こちらでは、Fireを行うことのメリットやデメリットに合わせて、Fireが意識されることになった老後2,000万円問題についても合わせて紹介していきます。
01:老後2,000万円問題とは
老後2,000万円問題というのは、定年退職をしてから年金で生活をすると考えた場合に、預貯金として2,000万円が無いと生活が苦しくなるという問題のことです。
現在の日本企業の定年退職の年齢は60歳~65歳程度となっていることが多いですが、人生100年時代とも言われる時代となっていますので、定年退職をしてから30年以上の人生が残されています。
この時代を生き抜くためには、働き盛りの世代に2,000万円以上の預貯金を残さなければならないので、資産活用をしてリタイアを早めようというのが、Fireが流行っている理由でもあります。
02:Fireを行うことのメリットとは
若い世代にも中高年世代にも人気が高まっているFireという人生設計の方法ですが、こちらではFireを行うことでのメリットについて紹介します。
Fireのメリットとしては、主に下記の3点が挙げられます。
- 時間にゆとりを持てるため、退職後の人生を楽しめる
- 今までのような仕事をしなくても、好きなことで生きていける
- 年齢的に今しか出来ないことが出来る
このようになっていて、具体的なポイントについて簡単に紹介します。
Fireは早期リタイアをした上で経済的に自立している状態となるために、退職後の時間はたっぷりとあり、人生を楽しむことが出来ます。
次に、今まではお金のためにあくせくと仕事をしている状態でしたが、お金の心配をする必要は無いために、好きなことをして生きていくことが可能です。
最後に、通常の定年退職とは異なり、早期に退職をするため体力的にも精神的にも若いので、年齢を重ねてからは出来ないことも若ければ可能なことは沢山あります。
このように、残りの人生でお金の心配をせずに有意義な生活を送ることが出来るのがFireのメリットとなります。
03:Fireを行うことのデメリットとは
上記ではFireのメリットについて紹介しましたが、こちらではデメリットについて紹介していきます。
まずは結論として、Fireのデメリットとしては下記の2点が挙げられます。
- うまく資産活用をしないと収入源が無くなる
- 社会的な繋がりが無くなるために、孤独になりやすい
このようになっていて、Fireを実行する前は会社勤めをしているために、給料という形で毎月一定の金額を収入として得ることが出来ましたが、Fireをすると、給料という形での定期収入は無くなります。

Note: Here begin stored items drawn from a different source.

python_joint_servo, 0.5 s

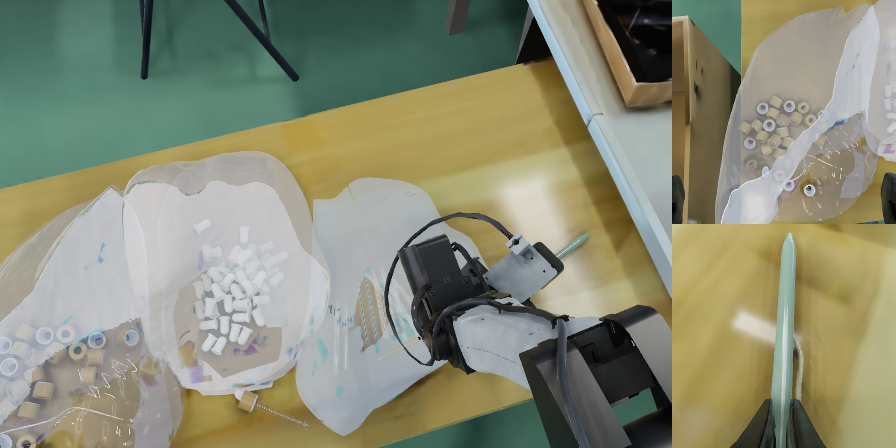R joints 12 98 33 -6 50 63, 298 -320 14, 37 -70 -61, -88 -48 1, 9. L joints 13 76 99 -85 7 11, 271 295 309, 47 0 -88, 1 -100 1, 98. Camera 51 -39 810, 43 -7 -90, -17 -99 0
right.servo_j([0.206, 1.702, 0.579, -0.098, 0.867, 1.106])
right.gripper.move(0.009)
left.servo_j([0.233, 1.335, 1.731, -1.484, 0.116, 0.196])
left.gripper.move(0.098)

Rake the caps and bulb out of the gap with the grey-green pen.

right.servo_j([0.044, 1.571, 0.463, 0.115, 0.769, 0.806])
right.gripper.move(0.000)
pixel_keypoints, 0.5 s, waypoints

次に、会社に通うということが無くなるために、多くの人は社会的な繋がりが希薄になるでしょう。
そうすると、孤独になりやすいために注意が必要です。
この2点のデメリットを防ぐためには、Fireをした後も資産運用などをして定期的な収入を得ることと、自分の趣味やサークルなどの活動で社会的な繋がりを持っておくことが必要です。
どちらのデメリットに関しても「自分から活動することが出来る人」にとってはデメリットにならないので、自分の生き方から見直すのが良いでしょう。
働かないという選択肢を取ることの自由とは
日本人はワーカーホリックに代表されるように、「仕事をしすぎている」という特徴があります。

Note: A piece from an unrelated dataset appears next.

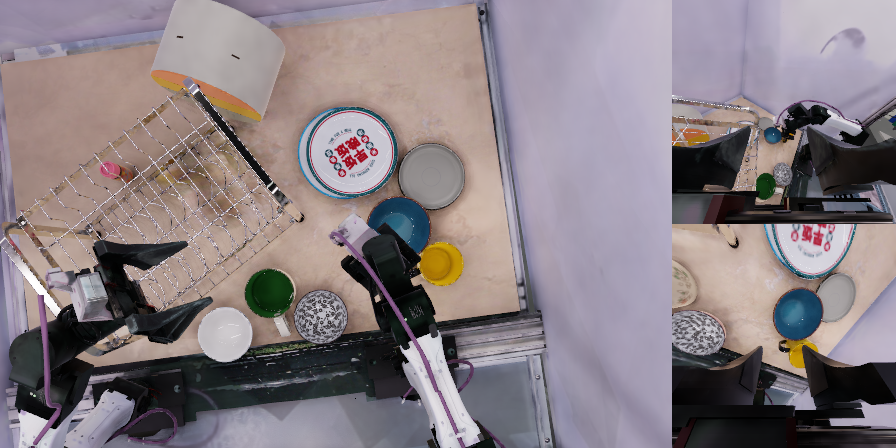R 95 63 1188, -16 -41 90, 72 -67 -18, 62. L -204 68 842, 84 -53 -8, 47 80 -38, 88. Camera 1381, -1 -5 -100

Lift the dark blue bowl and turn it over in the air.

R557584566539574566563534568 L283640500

世界的な基準で見ると生産性は低いので、海外の人からは「労働時間は長いけど、仕事をしているわけではない」と見られることもあります。
しかし、日本人の感覚としては「プライベートを犠牲にしてでも働いている」という印象が強いでしょう。
よくある光景としては、40年間サラリーマンとして勤め上げて、定年退職してからは覇気が無くなり、認知症を発症してしまったというようなケースも少なくありません。
このように、日本人にとっての「仕事」というのは「生活の一部」となっていて、「選択肢の一つ」ではない人が多いです。

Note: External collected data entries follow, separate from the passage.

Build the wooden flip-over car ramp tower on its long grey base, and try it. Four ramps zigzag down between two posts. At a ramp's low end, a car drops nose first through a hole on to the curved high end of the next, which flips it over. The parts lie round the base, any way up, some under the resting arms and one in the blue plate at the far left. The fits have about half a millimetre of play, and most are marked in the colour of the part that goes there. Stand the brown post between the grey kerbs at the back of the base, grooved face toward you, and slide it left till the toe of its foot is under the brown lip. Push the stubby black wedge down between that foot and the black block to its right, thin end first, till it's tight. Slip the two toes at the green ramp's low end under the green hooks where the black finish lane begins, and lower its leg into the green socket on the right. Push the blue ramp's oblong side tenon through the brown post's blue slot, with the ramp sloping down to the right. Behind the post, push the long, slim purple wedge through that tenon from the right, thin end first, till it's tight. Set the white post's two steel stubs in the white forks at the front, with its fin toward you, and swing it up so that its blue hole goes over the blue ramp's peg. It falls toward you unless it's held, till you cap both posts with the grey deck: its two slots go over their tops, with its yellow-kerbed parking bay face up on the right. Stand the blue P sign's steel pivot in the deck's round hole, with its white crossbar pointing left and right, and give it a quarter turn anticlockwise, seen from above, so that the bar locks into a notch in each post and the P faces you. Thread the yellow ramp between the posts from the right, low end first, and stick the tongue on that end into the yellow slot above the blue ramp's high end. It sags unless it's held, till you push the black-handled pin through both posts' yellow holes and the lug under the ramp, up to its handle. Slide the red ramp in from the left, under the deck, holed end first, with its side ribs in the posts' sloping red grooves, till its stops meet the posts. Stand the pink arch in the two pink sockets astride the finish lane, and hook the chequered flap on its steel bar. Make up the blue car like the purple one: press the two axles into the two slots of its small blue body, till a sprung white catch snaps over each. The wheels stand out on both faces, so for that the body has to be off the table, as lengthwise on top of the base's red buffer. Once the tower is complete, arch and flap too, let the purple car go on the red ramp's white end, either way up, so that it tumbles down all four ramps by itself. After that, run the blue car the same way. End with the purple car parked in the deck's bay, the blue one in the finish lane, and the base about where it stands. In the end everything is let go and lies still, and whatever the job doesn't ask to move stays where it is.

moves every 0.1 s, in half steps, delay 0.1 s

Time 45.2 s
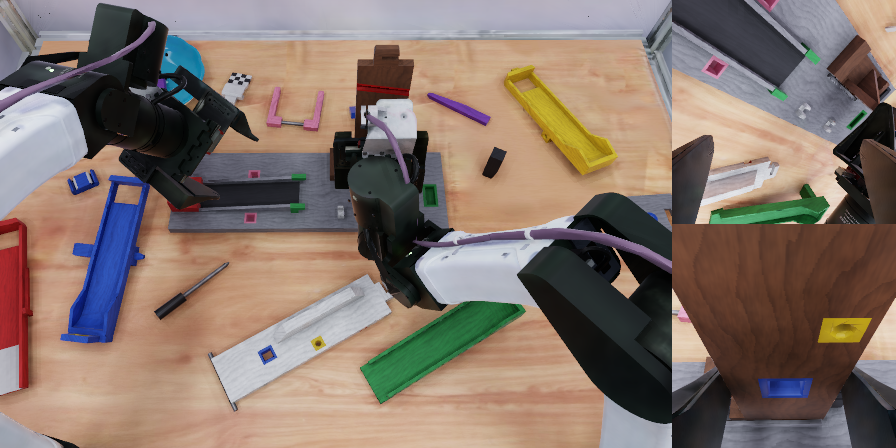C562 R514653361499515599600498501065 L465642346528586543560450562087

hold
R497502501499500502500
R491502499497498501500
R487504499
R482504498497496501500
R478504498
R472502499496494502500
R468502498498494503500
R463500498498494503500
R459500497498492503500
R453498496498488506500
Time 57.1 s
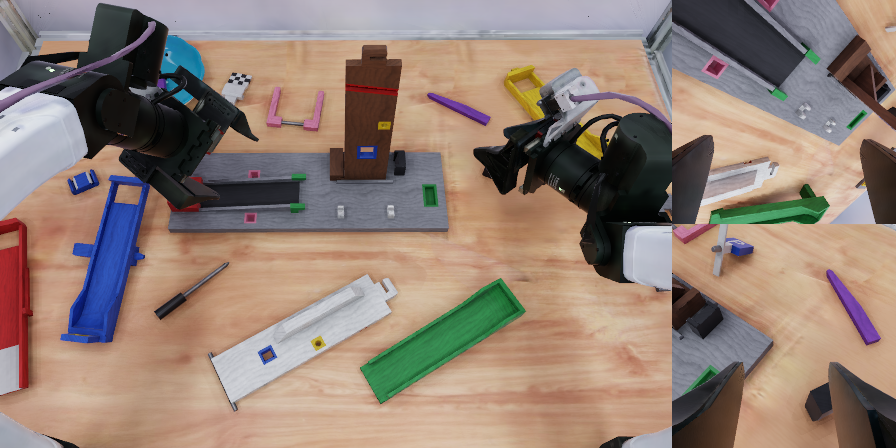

そのため、仕事を一生懸命している間は「出来ることなら働きたくない」と考えている人が多いですが、いざ仕事がない状態になると「何をして良いのか分からない」となってしまう人も多いのが問題です。
何も考えずにフラットな視点で物事を考えるのならば「働かなくても生活が出来る」というのは「自由」と同義になるのですが、多くの日本人は自由になると何も出来なくなるケースが多くなっています。
これらのことから、Fireをしようと考えている方は「何のために早期リタイアをするのか?」ということや「早期リタイアをした後の生活はどうするのか?」ということをキッチリと考えなければいけません。
Fireをしたあとも人生は続いていきますので、「働かない自由とは何か?」ということを十分に考えて行動しなければならないことを忘れないでください。
まとめ
今回は、Fireとはどのようなことを指すのかということについて詳しく紹介してきました。
一昔前までは、早期リタイアをすることが出来るのは十分に資産を持っている人だけという考えが一般的でしたが、近年では若い頃からキッチリと人生設計を立てて行動する人も増えています。
日本は海外に比べると「お金に関する教育」をしない国でもありますので、キチンとお金に関する知識を持っていると、残りの人生を有意義に過ごすことが出来ます。